Halma (HLMA) – Spreading the health (and wealth)

Halma (HLMA) – Spreading the health (and wealth)

Halma is a healthy and safety-oriented manufacturing group whose purpose is “to grow a safer, cleaner, healthier future for everyone, every day”.

Management have increased dividends for almost forty consecutive years. Combined with a vastly increasing share price, they’ve created many happy shareholders. Looking back at the last few years, dividends have been well covered by free cash flow. The policy is progressive with dividends growing at around 7% per year.

The share price hit its all time high in October but then fell back in that month’s correction. The price has since recovered to within 7% of that high (latest share price: 1,391p, market cap: £5,280 million).

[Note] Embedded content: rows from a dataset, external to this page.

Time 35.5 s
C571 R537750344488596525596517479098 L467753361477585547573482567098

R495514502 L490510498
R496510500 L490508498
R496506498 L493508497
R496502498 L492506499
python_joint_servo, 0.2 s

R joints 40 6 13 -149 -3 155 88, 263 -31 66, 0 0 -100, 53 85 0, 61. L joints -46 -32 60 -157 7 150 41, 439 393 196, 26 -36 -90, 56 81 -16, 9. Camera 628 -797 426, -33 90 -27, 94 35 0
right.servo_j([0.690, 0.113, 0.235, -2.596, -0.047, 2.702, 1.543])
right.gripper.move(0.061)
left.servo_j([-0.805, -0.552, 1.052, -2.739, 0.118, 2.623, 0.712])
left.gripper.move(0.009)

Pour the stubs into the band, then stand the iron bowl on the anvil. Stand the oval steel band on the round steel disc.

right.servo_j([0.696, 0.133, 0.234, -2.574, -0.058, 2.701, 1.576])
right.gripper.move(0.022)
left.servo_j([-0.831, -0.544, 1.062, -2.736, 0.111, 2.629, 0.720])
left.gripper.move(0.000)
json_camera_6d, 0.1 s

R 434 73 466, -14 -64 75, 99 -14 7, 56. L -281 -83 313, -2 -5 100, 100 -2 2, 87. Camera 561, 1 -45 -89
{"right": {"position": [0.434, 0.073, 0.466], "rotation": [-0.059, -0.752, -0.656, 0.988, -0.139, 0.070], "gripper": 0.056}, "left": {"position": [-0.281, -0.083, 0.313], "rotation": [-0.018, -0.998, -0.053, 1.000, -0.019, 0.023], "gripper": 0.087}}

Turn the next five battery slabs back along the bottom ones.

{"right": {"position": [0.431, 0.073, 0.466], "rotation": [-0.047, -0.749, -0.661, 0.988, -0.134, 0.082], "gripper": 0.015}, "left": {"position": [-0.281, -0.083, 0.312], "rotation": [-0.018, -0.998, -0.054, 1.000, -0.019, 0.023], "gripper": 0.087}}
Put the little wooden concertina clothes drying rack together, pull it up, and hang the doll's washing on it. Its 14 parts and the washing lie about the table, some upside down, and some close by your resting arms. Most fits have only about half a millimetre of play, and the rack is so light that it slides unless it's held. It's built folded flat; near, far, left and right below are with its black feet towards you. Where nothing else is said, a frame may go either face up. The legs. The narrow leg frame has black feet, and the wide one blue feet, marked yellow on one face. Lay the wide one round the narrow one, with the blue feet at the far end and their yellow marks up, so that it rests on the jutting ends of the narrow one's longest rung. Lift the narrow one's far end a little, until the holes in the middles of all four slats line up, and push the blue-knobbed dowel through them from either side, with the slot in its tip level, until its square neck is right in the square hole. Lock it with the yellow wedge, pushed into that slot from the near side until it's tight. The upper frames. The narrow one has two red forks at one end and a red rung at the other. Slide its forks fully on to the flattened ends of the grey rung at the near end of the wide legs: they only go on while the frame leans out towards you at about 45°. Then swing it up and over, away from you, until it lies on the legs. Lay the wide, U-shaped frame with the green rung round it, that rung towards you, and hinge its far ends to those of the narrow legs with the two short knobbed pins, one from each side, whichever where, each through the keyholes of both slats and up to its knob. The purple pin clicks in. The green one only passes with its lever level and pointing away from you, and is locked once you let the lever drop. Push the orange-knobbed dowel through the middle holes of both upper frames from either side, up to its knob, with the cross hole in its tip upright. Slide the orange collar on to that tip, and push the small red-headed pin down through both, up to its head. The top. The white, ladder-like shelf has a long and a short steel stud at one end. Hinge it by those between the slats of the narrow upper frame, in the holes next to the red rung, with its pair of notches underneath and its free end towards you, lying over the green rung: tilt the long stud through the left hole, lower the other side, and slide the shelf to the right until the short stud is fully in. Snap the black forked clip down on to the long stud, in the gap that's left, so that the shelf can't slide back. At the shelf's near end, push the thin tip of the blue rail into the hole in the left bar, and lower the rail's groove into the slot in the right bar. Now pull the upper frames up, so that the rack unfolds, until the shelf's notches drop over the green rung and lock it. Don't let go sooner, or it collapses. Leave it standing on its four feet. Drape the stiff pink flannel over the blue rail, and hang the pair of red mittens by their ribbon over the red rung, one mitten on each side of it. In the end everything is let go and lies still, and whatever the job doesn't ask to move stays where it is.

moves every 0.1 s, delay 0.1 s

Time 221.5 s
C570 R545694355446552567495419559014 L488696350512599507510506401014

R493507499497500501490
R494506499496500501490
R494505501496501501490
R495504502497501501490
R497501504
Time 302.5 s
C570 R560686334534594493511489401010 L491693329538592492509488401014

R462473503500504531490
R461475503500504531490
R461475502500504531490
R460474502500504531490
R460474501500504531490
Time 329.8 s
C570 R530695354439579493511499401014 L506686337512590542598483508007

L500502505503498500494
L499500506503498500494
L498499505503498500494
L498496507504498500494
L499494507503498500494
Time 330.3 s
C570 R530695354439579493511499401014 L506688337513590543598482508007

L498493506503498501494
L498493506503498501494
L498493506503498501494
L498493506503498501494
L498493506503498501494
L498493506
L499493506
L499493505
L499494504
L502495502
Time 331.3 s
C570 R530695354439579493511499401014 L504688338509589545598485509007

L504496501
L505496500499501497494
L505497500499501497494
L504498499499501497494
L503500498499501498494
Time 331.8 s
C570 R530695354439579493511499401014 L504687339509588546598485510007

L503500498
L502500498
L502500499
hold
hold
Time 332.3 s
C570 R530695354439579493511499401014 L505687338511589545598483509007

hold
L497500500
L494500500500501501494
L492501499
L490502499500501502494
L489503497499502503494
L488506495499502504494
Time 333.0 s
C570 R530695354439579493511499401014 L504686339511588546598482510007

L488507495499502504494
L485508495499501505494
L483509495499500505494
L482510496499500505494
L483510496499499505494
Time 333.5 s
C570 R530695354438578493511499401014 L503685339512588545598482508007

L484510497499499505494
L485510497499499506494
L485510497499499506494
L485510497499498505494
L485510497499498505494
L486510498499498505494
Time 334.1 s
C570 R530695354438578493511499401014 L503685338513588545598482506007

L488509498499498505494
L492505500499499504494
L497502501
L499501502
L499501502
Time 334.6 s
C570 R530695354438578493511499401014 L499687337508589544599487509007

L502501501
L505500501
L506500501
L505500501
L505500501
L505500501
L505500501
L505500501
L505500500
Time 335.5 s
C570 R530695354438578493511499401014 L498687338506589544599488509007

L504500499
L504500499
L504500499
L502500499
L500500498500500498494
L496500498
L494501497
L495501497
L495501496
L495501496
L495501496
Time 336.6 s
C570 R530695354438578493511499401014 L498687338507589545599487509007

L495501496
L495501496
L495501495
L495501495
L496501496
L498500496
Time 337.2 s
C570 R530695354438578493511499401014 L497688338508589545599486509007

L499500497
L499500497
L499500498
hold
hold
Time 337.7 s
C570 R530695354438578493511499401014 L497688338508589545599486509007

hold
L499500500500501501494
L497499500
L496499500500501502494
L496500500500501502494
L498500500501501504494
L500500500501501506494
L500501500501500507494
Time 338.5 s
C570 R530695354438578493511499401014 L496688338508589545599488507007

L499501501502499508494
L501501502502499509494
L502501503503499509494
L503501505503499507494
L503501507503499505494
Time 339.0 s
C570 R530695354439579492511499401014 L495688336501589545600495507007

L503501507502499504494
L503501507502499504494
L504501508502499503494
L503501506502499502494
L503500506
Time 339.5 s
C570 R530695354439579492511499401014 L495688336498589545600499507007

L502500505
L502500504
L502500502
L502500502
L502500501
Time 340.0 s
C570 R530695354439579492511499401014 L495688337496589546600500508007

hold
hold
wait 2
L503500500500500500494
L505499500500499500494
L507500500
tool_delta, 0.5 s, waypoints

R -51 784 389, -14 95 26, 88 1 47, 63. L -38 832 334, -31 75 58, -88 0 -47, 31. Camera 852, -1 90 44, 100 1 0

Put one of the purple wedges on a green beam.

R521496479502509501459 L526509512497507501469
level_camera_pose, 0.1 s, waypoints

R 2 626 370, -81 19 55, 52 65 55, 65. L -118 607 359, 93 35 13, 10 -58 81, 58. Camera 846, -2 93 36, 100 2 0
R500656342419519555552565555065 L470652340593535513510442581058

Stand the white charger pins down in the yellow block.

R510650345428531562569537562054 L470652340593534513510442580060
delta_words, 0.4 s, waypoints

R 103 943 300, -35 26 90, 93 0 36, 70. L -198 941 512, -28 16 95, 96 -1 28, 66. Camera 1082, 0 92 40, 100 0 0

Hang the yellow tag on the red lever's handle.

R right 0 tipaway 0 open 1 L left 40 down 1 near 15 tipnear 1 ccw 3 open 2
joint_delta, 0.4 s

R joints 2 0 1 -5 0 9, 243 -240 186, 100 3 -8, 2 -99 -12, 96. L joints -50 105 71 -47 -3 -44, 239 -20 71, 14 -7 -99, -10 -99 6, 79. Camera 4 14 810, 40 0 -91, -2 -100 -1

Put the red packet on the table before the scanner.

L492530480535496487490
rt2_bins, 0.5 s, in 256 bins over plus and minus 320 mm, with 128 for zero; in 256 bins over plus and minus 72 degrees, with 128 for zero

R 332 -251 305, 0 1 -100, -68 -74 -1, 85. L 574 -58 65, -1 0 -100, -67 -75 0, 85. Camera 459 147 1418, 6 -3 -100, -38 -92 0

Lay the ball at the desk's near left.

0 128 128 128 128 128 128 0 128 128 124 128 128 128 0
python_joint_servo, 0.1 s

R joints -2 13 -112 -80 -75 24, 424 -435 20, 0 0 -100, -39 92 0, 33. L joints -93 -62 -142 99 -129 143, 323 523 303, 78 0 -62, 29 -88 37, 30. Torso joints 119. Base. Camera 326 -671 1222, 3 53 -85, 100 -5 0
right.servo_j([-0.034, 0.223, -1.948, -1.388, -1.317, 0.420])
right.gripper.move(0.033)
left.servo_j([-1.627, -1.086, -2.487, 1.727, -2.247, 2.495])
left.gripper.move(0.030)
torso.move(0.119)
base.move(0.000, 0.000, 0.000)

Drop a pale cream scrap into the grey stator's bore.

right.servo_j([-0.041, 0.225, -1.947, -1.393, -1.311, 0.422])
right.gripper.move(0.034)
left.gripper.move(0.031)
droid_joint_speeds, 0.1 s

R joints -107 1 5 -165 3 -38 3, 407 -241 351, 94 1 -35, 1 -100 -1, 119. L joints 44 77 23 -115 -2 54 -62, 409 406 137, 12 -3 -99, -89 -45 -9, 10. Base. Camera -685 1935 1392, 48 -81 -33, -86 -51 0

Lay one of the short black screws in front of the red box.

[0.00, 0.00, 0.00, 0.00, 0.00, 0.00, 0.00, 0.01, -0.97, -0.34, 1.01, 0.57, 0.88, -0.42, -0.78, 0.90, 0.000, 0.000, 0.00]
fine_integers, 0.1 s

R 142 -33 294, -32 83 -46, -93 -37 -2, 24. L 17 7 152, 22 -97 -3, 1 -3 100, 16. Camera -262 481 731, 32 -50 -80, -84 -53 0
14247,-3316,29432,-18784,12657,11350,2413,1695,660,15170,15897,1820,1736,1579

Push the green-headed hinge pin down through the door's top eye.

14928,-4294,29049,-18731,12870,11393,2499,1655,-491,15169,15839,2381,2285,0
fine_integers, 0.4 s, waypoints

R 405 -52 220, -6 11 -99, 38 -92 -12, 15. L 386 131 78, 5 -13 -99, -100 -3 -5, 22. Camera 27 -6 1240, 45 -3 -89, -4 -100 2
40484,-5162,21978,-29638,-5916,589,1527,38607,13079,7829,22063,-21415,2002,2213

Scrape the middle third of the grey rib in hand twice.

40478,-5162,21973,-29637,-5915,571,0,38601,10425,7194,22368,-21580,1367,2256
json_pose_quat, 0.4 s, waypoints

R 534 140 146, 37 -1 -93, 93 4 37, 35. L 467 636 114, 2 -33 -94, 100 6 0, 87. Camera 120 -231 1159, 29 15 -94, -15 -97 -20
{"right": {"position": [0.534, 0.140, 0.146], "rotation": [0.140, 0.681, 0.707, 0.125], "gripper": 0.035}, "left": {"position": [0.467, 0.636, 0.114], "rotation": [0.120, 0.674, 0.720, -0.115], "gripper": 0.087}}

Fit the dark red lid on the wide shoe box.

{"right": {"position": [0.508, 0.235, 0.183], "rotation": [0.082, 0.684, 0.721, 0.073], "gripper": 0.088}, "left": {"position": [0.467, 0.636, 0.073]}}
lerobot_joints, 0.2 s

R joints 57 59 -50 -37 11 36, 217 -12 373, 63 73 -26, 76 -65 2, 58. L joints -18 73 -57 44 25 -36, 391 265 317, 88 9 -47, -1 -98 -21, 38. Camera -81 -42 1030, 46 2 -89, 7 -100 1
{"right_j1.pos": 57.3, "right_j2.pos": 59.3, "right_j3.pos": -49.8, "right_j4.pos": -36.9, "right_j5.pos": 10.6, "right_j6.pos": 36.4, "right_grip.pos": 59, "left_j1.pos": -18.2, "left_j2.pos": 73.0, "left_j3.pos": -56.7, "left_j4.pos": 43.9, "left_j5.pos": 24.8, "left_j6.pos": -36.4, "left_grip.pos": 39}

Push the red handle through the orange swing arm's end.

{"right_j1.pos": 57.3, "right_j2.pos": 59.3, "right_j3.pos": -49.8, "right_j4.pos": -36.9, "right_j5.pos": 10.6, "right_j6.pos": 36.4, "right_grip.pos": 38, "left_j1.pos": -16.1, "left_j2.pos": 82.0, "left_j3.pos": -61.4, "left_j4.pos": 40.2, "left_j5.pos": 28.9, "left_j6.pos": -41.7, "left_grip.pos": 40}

Niche manufacturer growing sales internationally and segmentally

Halma grew its sales in the six months ending September 2018 in each of the geographical areas that it reports on as follows:

Area                                        Growth

  • USA                                        19%
  • Europe                                    14%
  • UK                                           21%
  • Asia Pacific                             5%
  • Other                                       17%
  • Total                                       16%

When I had look at the half year report I was impressed to find that it had also grown its sales in each of the four segments in which it operates.  Process Safety was up 10%, Infrastructure Safety 18%, Medical 10% and Environmental & Analysis by 23% so what are they doing so well?

The company over the years has successfully expanded both organically and through mergers and acquisitions.

Management are focused on identifying what they call “strategic growth enablers” by acquiring high quality, complementary businesses but also with disposals if they feel that they can generate a high return for the company.

So far in the current financial year they have made five acquisitions and one disposal.

More on the numbers for H1 2019

The three-year compound average growth rate in sales is around 14%. For H1 2019, sales increased by 15.6% as per the table below. Margins and costs look to be under control as the net income % improved versus H1, although it has slipped versus full-year 2018 and 2017.

Inventory increased less than sales growth so that looks to be fine although debtors have increased more than sales. The rise is not excessive and may be down to the timing of invoicing and cash collections and my calculations of current and quick ratios are both sufficient.

Table 1.

CHANGE

H1 2019 H1 2018 CHANGE FY 18 FY17
REVENUE

15.6%

585.5 506.3 11.9% 1076 961.7
NET INCOME %  

12.7%

12.2%   14.3%

13.5%

NORMALISED EPS

16.7%

0.21 0.18 15.4% 0.45

0.39

   
INVENTORY

13.7%

141.2 124.2 7.7% 128

118.8

DEBTORS

18.9%

241.8 203.4 10.8% 235.2

212.2

NET DEBT

7.5% 194.6 181 12.2% 220.4

196.5

 

Net debt increased by 7.5% in H1 but in total is less than two years’ earnings and interest cover sits at over 23 times.

The company is highly cash generative and cash conversion as a percentage of operating profits is an impressive 86%.

It has a £550m credit facility that runs until 2023: this should be enough pursue its growth strategy.

Potential risks and headwinds.

Like many companies, Halma lists Brexit and US/China trade relations among its principal risks and uncertainties. For the last financial year, UK/EU direct sales accounted for 9% of revenue and US/Chinese were 5%.

Overall, it is well-diversified geographically, with a decentralised and agile operating model.

Conclusion

Halma has an excellent track record of increasing sales, earnings and dividends with management who are experienced and successful at growing the business.

Over the years the market has felt that this has been worth paying for and the share price momentum of late indicates that this may still be the case.

I took a long position in Halma in January with a view to it being a long term holding in my portfolio.

 

At the time of publication, the author has a long position in HLMA.